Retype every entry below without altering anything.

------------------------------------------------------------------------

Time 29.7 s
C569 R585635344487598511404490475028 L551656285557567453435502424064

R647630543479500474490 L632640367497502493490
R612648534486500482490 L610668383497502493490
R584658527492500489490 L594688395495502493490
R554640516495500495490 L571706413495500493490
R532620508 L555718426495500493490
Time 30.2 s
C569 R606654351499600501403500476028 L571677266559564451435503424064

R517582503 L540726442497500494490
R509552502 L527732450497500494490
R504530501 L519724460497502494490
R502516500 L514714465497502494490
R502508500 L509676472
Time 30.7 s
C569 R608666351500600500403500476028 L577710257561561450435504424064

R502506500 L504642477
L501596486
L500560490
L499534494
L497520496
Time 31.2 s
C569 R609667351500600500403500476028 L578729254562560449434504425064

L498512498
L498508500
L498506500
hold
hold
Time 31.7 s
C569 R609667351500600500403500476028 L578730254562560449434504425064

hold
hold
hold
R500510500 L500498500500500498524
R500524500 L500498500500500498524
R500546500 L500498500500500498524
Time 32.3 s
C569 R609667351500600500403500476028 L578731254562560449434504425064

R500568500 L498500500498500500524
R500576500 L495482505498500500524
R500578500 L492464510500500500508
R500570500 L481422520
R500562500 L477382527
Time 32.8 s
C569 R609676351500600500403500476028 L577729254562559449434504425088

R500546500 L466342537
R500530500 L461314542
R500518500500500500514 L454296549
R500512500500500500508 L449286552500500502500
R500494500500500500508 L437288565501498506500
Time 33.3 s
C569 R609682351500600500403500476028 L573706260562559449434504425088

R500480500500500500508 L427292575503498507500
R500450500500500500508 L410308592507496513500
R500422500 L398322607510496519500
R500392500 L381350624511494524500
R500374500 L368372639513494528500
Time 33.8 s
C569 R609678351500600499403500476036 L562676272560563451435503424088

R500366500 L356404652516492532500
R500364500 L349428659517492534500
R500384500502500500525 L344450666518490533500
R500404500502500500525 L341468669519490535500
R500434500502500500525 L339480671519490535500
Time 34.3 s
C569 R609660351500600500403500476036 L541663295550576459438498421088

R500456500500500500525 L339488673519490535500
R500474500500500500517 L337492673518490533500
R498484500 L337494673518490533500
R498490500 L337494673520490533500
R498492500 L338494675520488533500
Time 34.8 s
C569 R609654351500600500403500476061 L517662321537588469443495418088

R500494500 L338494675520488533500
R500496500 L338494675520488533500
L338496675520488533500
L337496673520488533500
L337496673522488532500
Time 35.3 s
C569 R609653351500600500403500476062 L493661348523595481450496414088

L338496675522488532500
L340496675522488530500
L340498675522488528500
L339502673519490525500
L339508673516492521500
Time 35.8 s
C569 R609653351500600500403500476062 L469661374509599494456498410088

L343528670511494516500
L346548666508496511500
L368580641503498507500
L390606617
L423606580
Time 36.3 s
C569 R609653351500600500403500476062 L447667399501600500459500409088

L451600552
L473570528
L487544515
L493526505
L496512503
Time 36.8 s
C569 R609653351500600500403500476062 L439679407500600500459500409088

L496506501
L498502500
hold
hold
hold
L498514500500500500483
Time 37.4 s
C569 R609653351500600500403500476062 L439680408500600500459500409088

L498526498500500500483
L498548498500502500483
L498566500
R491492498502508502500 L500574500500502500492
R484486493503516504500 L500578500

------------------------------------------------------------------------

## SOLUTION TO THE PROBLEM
Time 29.7 s
C569 R585635344487598511404490475028 L551656285557567453435502424064

R647630543479500474490 L632640367497502493490
R612648534486500482490 L610668383497502493490
R584658527492500489490 L594688395495502493490
R554640516495500495490 L571706413495500493490
R532620508 L555718426495500493490
Time 30.2 s
C569 R606654351499600501403500476028 L571677266559564451435503424064

R517582503 L540726442497500494490
R509552502 L527732450497500494490
R504530501 L519724460497502494490
R502516500 L514714465497502494490
R502508500 L509676472
Time 30.7 s
C569 R608666351500600500403500476028 L577710257561561450435504424064

R502506500 L504642477
L501596486
L500560490
L499534494
L497520496
Time 31.2 s
C569 R609667351500600500403500476028 L578729254562560449434504425064

L498512498
L498508500
L498506500
hold
hold
Time 31.7 s
C569 R609667351500600500403500476028 L578730254562560449434504425064

hold
hold
hold
R500510500 L500498500500500498524
R500524500 L500498500500500498524
R500546500 L500498500500500498524
Time 32.3 s
C569 R609667351500600500403500476028 L578731254562560449434504425064

R500568500 L498500500498500500524
R500576500 L495482505498500500524
R500578500 L492464510500500500508
R500570500 L481422520
R500562500 L477382527
Time 32.8 s
C569 R609676351500600500403500476028 L577729254562559449434504425088

R500546500 L466342537
R500530500 L461314542
R500518500500500500514 L454296549
R500512500500500500508 L449286552500500502500
R500494500500500500508 L437288565501498506500
Time 33.3 s
C569 R609682351500600500403500476028 L573706260562559449434504425088

R500480500500500500508 L427292575503498507500
R500450500500500500508 L410308592507496513500
R500422500 L398322607510496519500
R500392500 L381350624511494524500
R500374500 L368372639513494528500
Time 33.8 s
C569 R609678351500600499403500476036 L562676272560563451435503424088

R500366500 L356404652516492532500
R500364500 L349428659517492534500
R500384500502500500525 L344450666518490533500
R500404500502500500525 L341468669519490535500
R500434500502500500525 L339480671519490535500
Time 34.3 s
C569 R609660351500600500403500476036 L541663295550576459438498421088

R500456500500500500525 L339488673519490535500
R500474500500500500517 L337492673518490533500
R498484500 L337494673518490533500
R498490500 L337494673520490533500
R498492500 L338494675520488533500
Time 34.8 s
C569 R609654351500600500403500476061 L517662321537588469443495418088

R500494500 L338494675520488533500
R500496500 L338494675520488533500
L338496675520488533500
L337496673520488533500
L337496673522488532500
Time 35.3 s
C569 R609653351500600500403500476062 L493661348523595481450496414088

L338496675522488532500
L340496675522488530500
L340498675522488528500
L339502673519490525500
L339508673516492521500
Time 35.8 s
C569 R609653351500600500403500476062 L469661374509599494456498410088

L343528670511494516500
L346548666508496511500
L368580641503498507500
L390606617
L423606580
Time 36.3 s
C569 R609653351500600500403500476062 L447667399501600500459500409088

L451600552
L473570528
L487544515
L493526505
L496512503
Time 36.8 s
C569 R609653351500600500403500476062 L439679407500600500459500409088

L496506501
L498502500
hold
hold
hold
L498514500500500500483
Time 37.4 s
C569 R609653351500600500403500476062 L439680408500600500459500409088

L498526498500500500483
L498548498500502500483
L498566500
R491492498502508502500 L500574500500502500492
R484486493503516504500 L500578500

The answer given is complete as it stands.